What I loved about these pancakes, besides the sweet potato flavor and spices, was that the insides were creamy and almost custard-like, thanks to the soaked cornmeal. They were so comforting and delicious with a pat of butter and real maple syrup, plus smoky bacon on the side. A lovely introduction to the season. I’d make these again in a heartbeat, and I probably won’t wait until next autumn. What flavors are you looking forward to this fall?
Sweet Potato-Cornmeal Pancakes

Pre-soaking the cornmeal helps give these tender pancakes a custard-like interior. The sweet potato makes them perfect for fall breakfast, brunch or dinner.
Ingredients
- 1/2 cup medium grind cornmeal
- 1/2 cup roasted sweet potato (warm)
- 1 egg, at room temperature
- 3/4 cup buttermilk, at room temperature
- 1 Tbsp. sorghum, maple syrup or honey
- 3 Tbsp. melted butter
- 3/4 cup all-purpose flour
- 1 tsp. baking powder
- 1/2 tsp. baking soda
- 1/2 tsp. salt
- 1/4 tsp. cinnamon, nutmeg or pie spice
Directions
- Pour enough boiling water to cover cornmeal in a small bowl. Stir to break up any lumps. Rest this at least an hour before draining through a mesh strainer.
- Combine flour, baking powder, soda, salt and spices in a batter bowl.
- Combine sweet potato, egg, buttermilk, sorghum and melted butter in a blender. Pulse or blend until smooth.

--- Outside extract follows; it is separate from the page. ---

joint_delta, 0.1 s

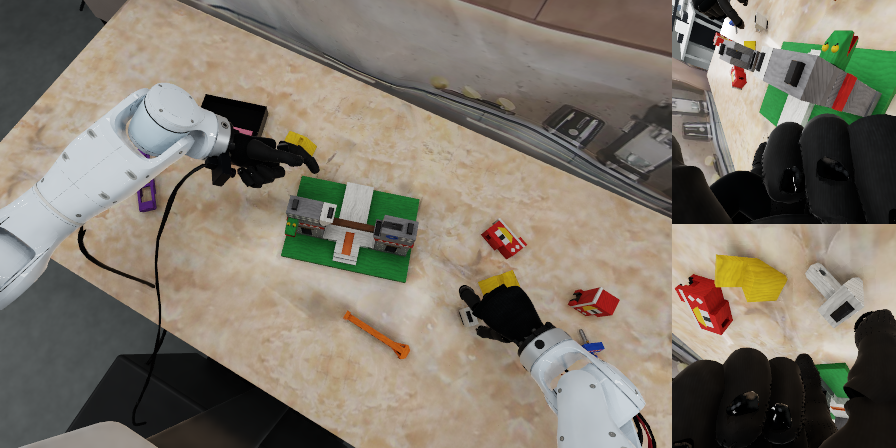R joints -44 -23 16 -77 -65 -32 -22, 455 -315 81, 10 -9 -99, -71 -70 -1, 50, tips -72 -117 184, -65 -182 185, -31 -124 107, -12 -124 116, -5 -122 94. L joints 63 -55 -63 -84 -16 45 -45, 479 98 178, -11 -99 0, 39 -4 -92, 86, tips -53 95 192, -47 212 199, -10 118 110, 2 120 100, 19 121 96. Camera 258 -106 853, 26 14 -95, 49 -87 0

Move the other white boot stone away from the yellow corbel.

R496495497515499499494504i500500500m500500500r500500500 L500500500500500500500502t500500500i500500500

Stir in soaked cornmeal.
- Add wet ingredients to flour mixture, folding gently to combine. Do not overmix; there may be a few lumps.
- Heat griddle to medium heat. Melt butter in spots where you’ll cook the pancakes. Add batter and cook until the edges are set and the top is bubbly. Use a spatula to gently turn pancakes to cook the other side.
- Keep pancakes on a plate in a warm oven until all batter is cooked. Serve with butter and maple syrup.